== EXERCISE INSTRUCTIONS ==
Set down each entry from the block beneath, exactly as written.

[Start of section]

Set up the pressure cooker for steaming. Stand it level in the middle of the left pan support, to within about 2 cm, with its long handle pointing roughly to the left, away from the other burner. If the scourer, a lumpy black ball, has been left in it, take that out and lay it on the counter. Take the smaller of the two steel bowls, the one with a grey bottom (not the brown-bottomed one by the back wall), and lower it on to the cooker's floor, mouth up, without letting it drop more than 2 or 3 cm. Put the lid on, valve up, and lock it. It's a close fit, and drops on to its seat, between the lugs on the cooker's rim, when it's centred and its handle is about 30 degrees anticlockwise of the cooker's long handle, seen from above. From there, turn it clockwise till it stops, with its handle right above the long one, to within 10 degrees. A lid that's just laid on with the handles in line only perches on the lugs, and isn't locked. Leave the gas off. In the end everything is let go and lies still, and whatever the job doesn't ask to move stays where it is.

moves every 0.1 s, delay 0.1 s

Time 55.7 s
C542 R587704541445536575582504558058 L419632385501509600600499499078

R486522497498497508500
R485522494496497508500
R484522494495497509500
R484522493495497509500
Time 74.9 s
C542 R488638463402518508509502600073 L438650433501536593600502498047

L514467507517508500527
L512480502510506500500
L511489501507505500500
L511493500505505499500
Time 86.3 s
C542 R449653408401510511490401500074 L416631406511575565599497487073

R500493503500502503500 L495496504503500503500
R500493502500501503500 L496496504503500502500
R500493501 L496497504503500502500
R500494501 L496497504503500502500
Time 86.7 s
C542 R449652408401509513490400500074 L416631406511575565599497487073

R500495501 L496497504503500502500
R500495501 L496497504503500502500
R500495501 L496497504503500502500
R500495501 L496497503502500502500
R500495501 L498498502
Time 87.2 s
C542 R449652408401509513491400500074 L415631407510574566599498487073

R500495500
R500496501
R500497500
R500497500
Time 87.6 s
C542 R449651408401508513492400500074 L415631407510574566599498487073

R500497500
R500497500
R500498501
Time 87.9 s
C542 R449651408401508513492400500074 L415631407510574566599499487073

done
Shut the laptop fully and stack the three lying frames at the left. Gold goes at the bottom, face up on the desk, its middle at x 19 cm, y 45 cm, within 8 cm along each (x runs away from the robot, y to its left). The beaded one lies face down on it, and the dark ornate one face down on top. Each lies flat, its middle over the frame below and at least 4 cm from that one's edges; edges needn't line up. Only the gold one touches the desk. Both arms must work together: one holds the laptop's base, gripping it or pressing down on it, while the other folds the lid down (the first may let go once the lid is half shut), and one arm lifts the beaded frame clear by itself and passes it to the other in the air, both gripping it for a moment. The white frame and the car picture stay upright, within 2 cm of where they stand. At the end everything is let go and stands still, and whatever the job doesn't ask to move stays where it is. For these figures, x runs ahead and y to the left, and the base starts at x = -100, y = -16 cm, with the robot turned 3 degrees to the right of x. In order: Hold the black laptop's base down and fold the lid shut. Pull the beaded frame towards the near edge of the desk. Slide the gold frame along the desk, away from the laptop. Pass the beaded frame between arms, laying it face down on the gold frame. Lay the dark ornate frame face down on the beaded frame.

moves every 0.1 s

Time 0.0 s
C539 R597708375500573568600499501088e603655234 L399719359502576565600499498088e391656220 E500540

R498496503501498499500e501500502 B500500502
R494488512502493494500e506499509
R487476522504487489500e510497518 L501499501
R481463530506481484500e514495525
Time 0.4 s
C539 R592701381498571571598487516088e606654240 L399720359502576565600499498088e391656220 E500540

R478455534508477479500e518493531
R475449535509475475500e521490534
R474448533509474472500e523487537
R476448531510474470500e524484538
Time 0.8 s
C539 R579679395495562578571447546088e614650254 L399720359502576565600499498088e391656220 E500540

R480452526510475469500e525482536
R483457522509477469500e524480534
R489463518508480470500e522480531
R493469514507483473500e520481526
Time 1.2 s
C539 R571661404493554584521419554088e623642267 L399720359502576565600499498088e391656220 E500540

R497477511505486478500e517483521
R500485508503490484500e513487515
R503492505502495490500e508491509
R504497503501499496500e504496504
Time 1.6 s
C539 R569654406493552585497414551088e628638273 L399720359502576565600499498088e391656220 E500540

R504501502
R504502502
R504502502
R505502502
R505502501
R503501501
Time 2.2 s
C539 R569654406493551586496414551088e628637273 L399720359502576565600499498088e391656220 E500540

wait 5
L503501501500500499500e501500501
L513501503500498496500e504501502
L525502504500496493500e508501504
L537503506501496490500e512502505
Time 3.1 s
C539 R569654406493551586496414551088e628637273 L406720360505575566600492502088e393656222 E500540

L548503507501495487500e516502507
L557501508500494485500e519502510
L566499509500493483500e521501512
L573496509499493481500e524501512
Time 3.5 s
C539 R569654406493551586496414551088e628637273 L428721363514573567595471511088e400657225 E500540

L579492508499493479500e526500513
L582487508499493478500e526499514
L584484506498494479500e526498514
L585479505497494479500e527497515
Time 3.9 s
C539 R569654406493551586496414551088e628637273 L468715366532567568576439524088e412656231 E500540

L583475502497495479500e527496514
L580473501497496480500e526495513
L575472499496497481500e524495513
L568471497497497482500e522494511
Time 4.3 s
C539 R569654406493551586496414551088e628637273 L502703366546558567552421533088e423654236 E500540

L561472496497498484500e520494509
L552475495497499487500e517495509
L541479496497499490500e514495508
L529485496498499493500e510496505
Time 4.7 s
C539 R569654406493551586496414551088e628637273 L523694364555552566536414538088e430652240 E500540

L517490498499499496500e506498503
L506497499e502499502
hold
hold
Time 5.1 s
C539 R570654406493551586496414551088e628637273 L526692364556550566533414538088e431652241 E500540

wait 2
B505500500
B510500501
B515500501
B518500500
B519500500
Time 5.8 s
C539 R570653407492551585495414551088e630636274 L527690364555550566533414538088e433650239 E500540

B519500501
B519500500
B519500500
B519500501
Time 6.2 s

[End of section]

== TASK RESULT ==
Set up the pressure cooker for steaming. Stand it level in the middle of the left pan support, to within about 2 cm, with its long handle pointing roughly to the left, away from the other burner. If the scourer, a lumpy black ball, has been left in it, take that out and lay it on the counter. Take the smaller of the two steel bowls, the one with a grey bottom (not the brown-bottomed one by the back wall), and lower it on to the cooker's floor, mouth up, without letting it drop more than 2 or 3 cm. Put the lid on, valve up, and lock it. It's a close fit, and drops on to its seat, between the lugs on the cooker's rim, when it's centred and its handle is about 30 degrees anticlockwise of the cooker's long handle, seen from above. From there, turn it clockwise till it stops, with its handle right above the long one, to within 10 degrees. A lid that's just laid on with the handles in line only perches on the lugs, and isn't locked. Leave the gas off. In the end everything is let go and lies still, and whatever the job doesn't ask to move stays where it is.

moves every 0.1 s, delay 0.1 s

Time 55.7 s
C542 R587704541445536575582504558058 L419632385501509600600499499078

R486522497498497508500
R485522494496497508500
R484522494495497509500
R484522493495497509500
Time 74.9 s
C542 R488638463402518508509502600073 L438650433501536593600502498047

L514467507517508500527
L512480502510506500500
L511489501507505500500
L511493500505505499500
Time 86.3 s
C542 R449653408401510511490401500074 L416631406511575565599497487073

R500493503500502503500 L495496504503500503500
R500493502500501503500 L496496504503500502500
R500493501 L496497504503500502500
R500494501 L496497504503500502500
Time 86.7 s
C542 R449652408401509513490400500074 L416631406511575565599497487073

R500495501 L496497504503500502500
R500495501 L496497504503500502500
R500495501 L496497504503500502500
R500495501 L496497503502500502500
R500495501 L498498502
Time 87.2 s
C542 R449652408401509513491400500074 L415631407510574566599498487073

R500495500
R500496501
R500497500
R500497500
Time 87.6 s
C542 R449651408401508513492400500074 L415631407510574566599498487073

R500497500
R500497500
R500498501
Time 87.9 s
C542 R449651408401508513492400500074 L415631407510574566599499487073

done
Shut the laptop fully and stack the three lying frames at the left. Gold goes at the bottom, face up on the desk, its middle at x 19 cm, y 45 cm, within 8 cm along each (x runs away from the robot, y to its left). The beaded one lies face down on it, and the dark ornate one face down on top. Each lies flat, its middle over the frame below and at least 4 cm from that one's edges; edges needn't line up. Only the gold one touches the desk. Both arms must work together: one holds the laptop's base, gripping it or pressing down on it, while the other folds the lid down (the first may let go once the lid is half shut), and one arm lifts the beaded frame clear by itself and passes it to the other in the air, both gripping it for a moment. The white frame and the car picture stay upright, within 2 cm of where they stand. At the end everything is let go and stands still, and whatever the job doesn't ask to move stays where it is. For these figures, x runs ahead and y to the left, and the base starts at x = -100, y = -16 cm, with the robot turned 3 degrees to the right of x. In order: Hold the black laptop's base down and fold the lid shut. Pull the beaded frame towards the near edge of the desk. Slide the gold frame along the desk, away from the laptop. Pass the beaded frame between arms, laying it face down on the gold frame. Lay the dark ornate frame face down on the beaded frame.

moves every 0.1 s

Time 0.0 s
C539 R597708375500573568600499501088e603655234 L399719359502576565600499498088e391656220 E500540

R498496503501498499500e501500502 B500500502
R494488512502493494500e506499509
R487476522504487489500e510497518 L501499501
R481463530506481484500e514495525
Time 0.4 s
C539 R592701381498571571598487516088e606654240 L399720359502576565600499498088e391656220 E500540

R478455534508477479500e518493531
R475449535509475475500e521490534
R474448533509474472500e523487537
R476448531510474470500e524484538
Time 0.8 s
C539 R579679395495562578571447546088e614650254 L399720359502576565600499498088e391656220 E500540

R480452526510475469500e525482536
R483457522509477469500e524480534
R489463518508480470500e522480531
R493469514507483473500e520481526
Time 1.2 s
C539 R571661404493554584521419554088e623642267 L399720359502576565600499498088e391656220 E500540

R497477511505486478500e517483521
R500485508503490484500e513487515
R503492505502495490500e508491509
R504497503501499496500e504496504
Time 1.6 s
C539 R569654406493552585497414551088e628638273 L399720359502576565600499498088e391656220 E500540

R504501502
R504502502
R504502502
R505502502
R505502501
R503501501
Time 2.2 s
C539 R569654406493551586496414551088e628637273 L399720359502576565600499498088e391656220 E500540

wait 5
L503501501500500499500e501500501
L513501503500498496500e504501502
L525502504500496493500e508501504
L537503506501496490500e512502505
Time 3.1 s
C539 R569654406493551586496414551088e628637273 L406720360505575566600492502088e393656222 E500540

L548503507501495487500e516502507
L557501508500494485500e519502510
L566499509500493483500e521501512
L573496509499493481500e524501512
Time 3.5 s
C539 R569654406493551586496414551088e628637273 L428721363514573567595471511088e400657225 E500540

L579492508499493479500e526500513
L582487508499493478500e526499514
L584484506498494479500e526498514
L585479505497494479500e527497515
Time 3.9 s
C539 R569654406493551586496414551088e628637273 L468715366532567568576439524088e412656231 E500540

L583475502497495479500e527496514
L580473501497496480500e526495513
L575472499496497481500e524495513
L568471497497497482500e522494511
Time 4.3 s
C539 R569654406493551586496414551088e628637273 L502703366546558567552421533088e423654236 E500540

L561472496497498484500e520494509
L552475495497499487500e517495509
L541479496497499490500e514495508
L529485496498499493500e510496505
Time 4.7 s
C539 R569654406493551586496414551088e628637273 L523694364555552566536414538088e430652240 E500540

L517490498499499496500e506498503
L506497499e502499502
hold
hold
Time 5.1 s
C539 R570654406493551586496414551088e628637273 L526692364556550566533414538088e431652241 E500540

wait 2
B505500500
B510500501
B515500501
B518500500
B519500500
Time 5.8 s
C539 R570653407492551585495414551088e630636274 L527690364555550566533414538088e433650239 E500540

B519500501
B519500500
B519500500
B519500501
Time 6.2 s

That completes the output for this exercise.